「ごめん……」
「まあ、何となく予想はついてたけどさ」
悠はそう言って手を離した。
「梨花」
悠は視線を梨花さんへと移す。
「な、なにっ?」
梨花さんがピクッと肩を揺らして、返事をする。
「いつ俺が明里に寝とられたよ?」
怒った顔のまま、低い声で彼女にそう聞きながら近づいて行った。
「これまでのことは全部俺が悪かったって言ったよな?コイツは何も悪くねえって」
「……っ」
「俺は明里を忘れるために好きでもない梨花と付き合った。
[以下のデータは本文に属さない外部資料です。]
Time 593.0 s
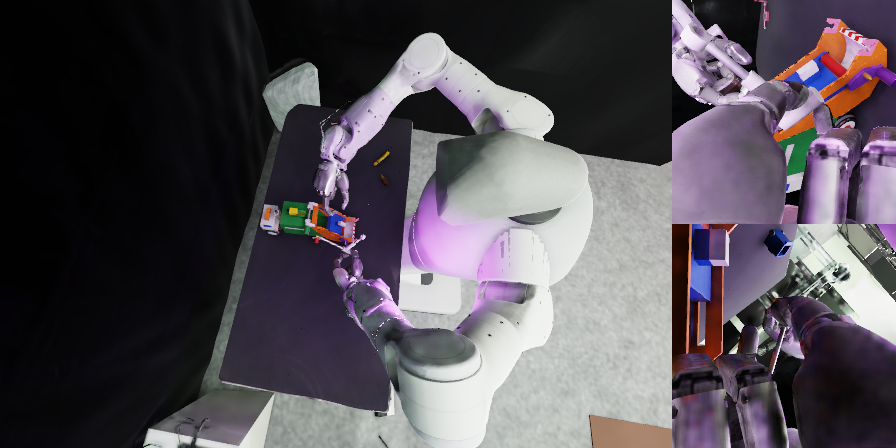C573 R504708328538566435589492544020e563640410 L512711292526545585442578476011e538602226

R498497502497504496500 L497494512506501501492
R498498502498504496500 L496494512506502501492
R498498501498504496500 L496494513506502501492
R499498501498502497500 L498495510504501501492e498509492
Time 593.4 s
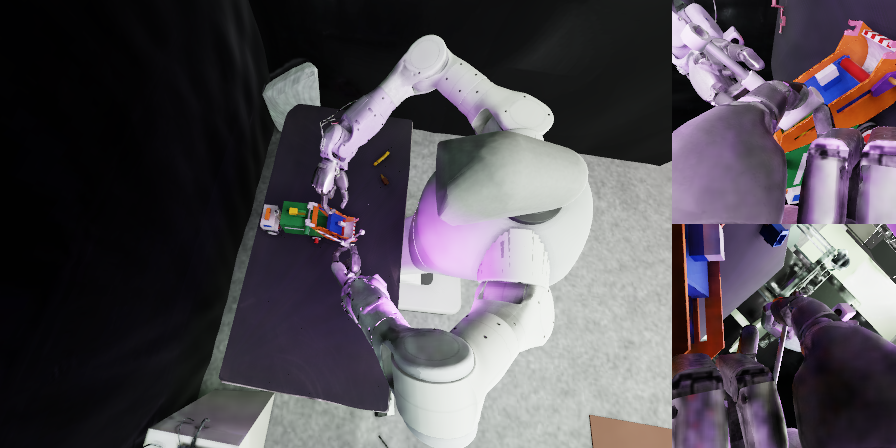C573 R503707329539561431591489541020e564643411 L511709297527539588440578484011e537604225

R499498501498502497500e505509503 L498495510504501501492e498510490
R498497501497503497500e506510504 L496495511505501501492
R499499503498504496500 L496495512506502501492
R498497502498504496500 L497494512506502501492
ちゃんと梨花のことを好きになるんだって自分に言い聞かせながら。でもそれは結局梨花を傷つけるだけでしかなかった。最低なのはコイツじゃなくて俺なんだよ。だから誰も明里を責める理由なんてねえ!」
悠の言葉に梨花さんがグッと唇を噛む。
「俺のことは何とでも言えばいい。自分のしたことに言い訳するつもりも誤魔化すつもりもない。周りからどんな目で見られたって構わない」
それは全て梨花さんに対してではなく、教室にいた先輩たちに向けて言った言葉だった。
「それからもう一つ」
何も言えずに黙る梨花さんを見て、悠はフッと笑みを浮かべて。